From the introduction of the book, the authors underline how decisive the evolution of the web was from this point of view: while the initial vocation of the canvas was to allow a decentralized sharing of information thanks to the interconnection of pages (which remained static), the Web 2.0 encouraged the active participation of Internet users – in particular via the evaluation devices and people – and foster the aspiration of everyone Compare, as well as being properly evaluated.
In this sense, the ideal of ordinal society is to be “ evaluated as an individual rather than as a member of a group, and gauged according to his actions and not his thoughts “(“ Citizens SHOULD BE ASSEESSED AS INDIVIDIENTIALS RATHER THAN AS MEMBERS OF Groups, and GAUGED NOT BY Their Thoughts But by Their Actions », P. 237). However, because they are based on numerous and behavioral data, the hierarchies that classifying technologies establish at the same time exact, individualizing and morally correct. They are carrying a double claim to objectivity and justice which makes them particularly difficult to challenge.

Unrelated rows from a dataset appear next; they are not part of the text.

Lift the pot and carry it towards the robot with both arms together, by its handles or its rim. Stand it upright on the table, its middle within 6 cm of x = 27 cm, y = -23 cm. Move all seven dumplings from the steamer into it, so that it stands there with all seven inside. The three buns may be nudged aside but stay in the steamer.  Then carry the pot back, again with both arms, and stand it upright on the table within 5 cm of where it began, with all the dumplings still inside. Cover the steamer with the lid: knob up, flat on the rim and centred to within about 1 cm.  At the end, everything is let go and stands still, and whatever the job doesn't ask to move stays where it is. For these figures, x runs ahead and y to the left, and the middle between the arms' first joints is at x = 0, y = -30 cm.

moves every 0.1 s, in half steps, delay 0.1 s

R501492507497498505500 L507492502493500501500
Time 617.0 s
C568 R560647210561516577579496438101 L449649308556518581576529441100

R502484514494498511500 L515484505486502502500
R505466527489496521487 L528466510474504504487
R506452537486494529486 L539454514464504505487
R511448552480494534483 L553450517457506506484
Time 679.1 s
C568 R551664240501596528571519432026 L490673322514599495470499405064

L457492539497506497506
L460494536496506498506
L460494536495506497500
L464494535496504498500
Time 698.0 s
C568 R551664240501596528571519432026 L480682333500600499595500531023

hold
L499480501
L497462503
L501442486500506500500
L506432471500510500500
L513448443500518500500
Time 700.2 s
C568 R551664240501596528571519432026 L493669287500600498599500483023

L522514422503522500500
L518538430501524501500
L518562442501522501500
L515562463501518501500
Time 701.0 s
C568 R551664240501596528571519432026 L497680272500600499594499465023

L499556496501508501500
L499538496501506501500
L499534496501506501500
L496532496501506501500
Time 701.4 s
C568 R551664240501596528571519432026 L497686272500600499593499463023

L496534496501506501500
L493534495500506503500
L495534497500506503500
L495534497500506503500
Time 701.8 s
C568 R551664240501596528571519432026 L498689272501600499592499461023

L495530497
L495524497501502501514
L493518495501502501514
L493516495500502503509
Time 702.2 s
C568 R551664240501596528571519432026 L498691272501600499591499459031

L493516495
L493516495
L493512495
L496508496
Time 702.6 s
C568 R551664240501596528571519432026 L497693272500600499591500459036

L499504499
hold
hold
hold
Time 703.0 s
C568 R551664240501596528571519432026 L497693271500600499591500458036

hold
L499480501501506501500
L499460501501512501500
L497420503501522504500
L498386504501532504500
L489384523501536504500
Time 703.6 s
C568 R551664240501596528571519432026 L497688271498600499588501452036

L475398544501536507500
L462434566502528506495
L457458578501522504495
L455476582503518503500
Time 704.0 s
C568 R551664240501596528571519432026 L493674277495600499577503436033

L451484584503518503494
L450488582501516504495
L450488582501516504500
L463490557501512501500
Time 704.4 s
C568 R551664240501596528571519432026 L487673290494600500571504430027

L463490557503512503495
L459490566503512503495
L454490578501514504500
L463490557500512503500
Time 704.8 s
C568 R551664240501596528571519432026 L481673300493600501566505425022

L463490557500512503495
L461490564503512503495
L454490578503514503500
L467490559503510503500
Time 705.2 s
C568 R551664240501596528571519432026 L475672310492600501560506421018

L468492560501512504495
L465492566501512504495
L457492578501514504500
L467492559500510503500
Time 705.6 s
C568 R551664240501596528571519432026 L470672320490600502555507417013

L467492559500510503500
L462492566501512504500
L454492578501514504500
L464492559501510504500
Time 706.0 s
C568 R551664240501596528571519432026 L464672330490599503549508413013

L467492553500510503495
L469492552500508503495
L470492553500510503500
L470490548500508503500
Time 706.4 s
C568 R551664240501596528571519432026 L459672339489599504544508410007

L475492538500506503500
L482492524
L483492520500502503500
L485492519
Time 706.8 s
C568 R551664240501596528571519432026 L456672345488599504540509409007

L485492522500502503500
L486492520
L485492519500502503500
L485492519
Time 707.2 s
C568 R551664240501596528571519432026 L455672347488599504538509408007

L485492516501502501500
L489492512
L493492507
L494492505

The diversity of ordinal methods
The question arises whether all forms of evaluation contribute in the same way to the measurement (and government) of individuals. The book thus seems to place the note awarded by a consumer to a hotel or taxi driver on the same level as the credit score established by a bank about a borrower. If it is in both cases of a quantified assessment, it is useful to highlight what distinguishes them. The algorithmic scores aim for an objectivity that comes from their statistical base, which is supposed to guarantee their predictive value. On the contrary, the evaluation by consumers of goods or services is the expression of subjective preferences and constitutes a measure of reputation and not a prediction of behavior. In the same way, the pairing methods – such as Parcoursup in France which combines establishments of higher education and students – meet specific objectives and are based on their own techniques (typically the algorithms based on the theory of stable marriages of scabies and Shaley). In this sense, it would undoubtedly be fruitful to emphasize the diversity of ways of comparing, assessing and sorting individuals through digital technologies.
These remarks do not, however, invalidate the link that the book establishes between these different types of evaluation that they do not invite to extend its careful analysis. In this regard, and although the examples mobilized come mainly from the United States, The Ordinal Society Makes an important contribution to the numerous works that study the digitization of our societies and will not fail to nourish subsequent research in this area.